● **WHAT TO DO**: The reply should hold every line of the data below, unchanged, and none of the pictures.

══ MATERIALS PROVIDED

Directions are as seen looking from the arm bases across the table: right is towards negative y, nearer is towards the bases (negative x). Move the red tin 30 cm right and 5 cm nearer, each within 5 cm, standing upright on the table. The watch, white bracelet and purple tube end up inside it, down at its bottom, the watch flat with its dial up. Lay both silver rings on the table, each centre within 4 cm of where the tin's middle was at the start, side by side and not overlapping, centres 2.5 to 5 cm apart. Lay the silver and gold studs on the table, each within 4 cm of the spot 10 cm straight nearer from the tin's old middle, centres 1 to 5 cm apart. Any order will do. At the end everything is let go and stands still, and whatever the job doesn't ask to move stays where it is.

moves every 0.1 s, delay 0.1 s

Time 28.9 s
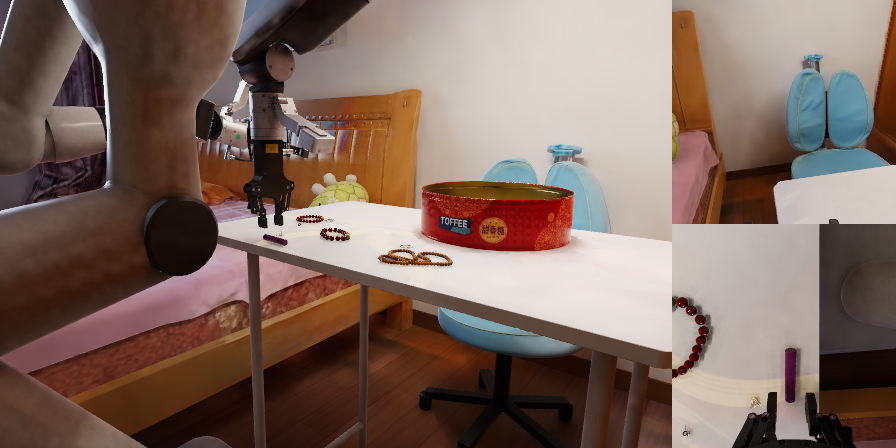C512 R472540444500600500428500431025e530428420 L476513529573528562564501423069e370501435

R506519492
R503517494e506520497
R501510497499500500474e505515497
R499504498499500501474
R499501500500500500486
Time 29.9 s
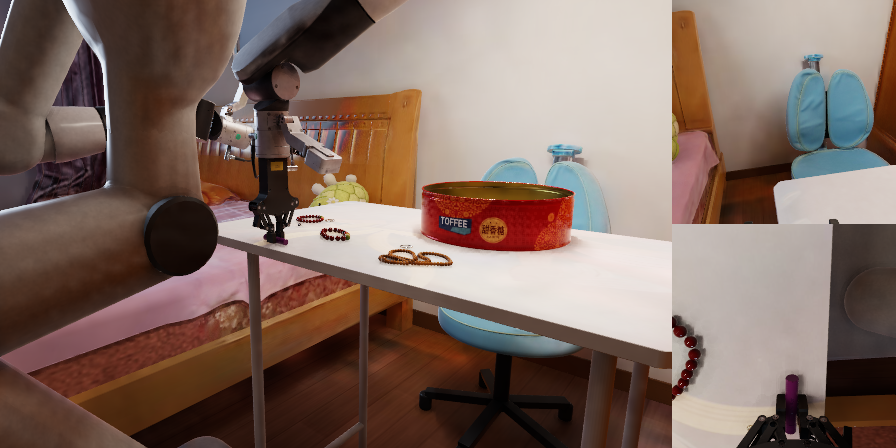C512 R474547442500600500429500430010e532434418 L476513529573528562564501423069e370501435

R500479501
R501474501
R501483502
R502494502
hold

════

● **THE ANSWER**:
Directions are as seen looking from the arm bases across the table: right is towards negative y, nearer is towards the bases (negative x). Move the red tin 30 cm right and 5 cm nearer, each within 5 cm, standing upright on the table. The watch, white bracelet and purple tube end up inside it, down at its bottom, the watch flat with its dial up. Lay both silver rings on the table, each centre within 4 cm of where the tin's middle was at the start, side by side and not overlapping, centres 2.5 to 5 cm apart. Lay the silver and gold studs on the table, each within 4 cm of the spot 10 cm straight nearer from the tin's old middle, centres 1 to 5 cm apart. Any order will do. At the end everything is let go and stands still, and whatever the job doesn't ask to move stays where it is.

moves every 0.1 s, delay 0.1 s

Time 28.9 s
C512 R472540444500600500428500431025e530428420 L476513529573528562564501423069e370501435

R506519492
R503517494e506520497
R501510497499500500474e505515497
R499504498499500501474
R499501500500500500486
Time 29.9 s
C512 R474547442500600500429500430010e532434418 L476513529573528562564501423069e370501435

R500479501
R501474501
R501483502
R502494502
hold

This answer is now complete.